NEWS2 addresses fundamentally different questions from the DECAF score, which is aimed primarily at risk assessment at admission; namely, can a composite early warning score, calculated on multiple occasions from routine physiological observations, detect clinical deterioration? And do the alerts based on NEWS2 give rise to changes in management that improve clinical outcomes? Unfortunately, NEWS2 was not validated prior to its introduction, and the retrospective nature of the studies conducted to date precludes any analysis of the treatment modifications that might normally have been made in response to alerts.

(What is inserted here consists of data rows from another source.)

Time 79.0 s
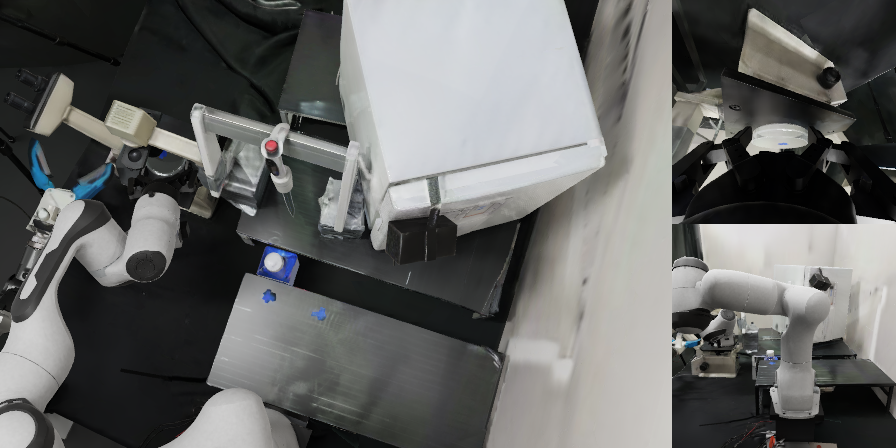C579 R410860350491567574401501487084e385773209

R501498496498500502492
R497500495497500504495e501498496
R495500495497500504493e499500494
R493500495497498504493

There is clearly a need for a prospective study to address this evidence gap in all patients who are prone to hypercapnic respiratory failure, and not just in those with COPD. While early warning scores have the advantage of being widely available and relatively easy to use, they do not necessarily reflect changes in the physiological loads on the respiratory system during an exacerbation of COPD,12 13 underlining the vital importance of a comprehensive clinical assessment when patients report a worsening of their symptoms. Healthcare professionals must avoid the temptation to seek an improvement in the NEWS2 score as an aim of treatment following a clinical alert, and focus instead on addressing the specific physiological derangements underlying any deterioration. Echevarria and colleagues have carried out an interesting analysis which supports the suggestion that target saturations of 88%–92% in all patients admitted with ECOPD is both safe and time saving. It provides important evidence that can be used to inform future guidelines and clinical practice, but the goal of a single tool to predict both in-hospital mortality and deterioration remains elusive.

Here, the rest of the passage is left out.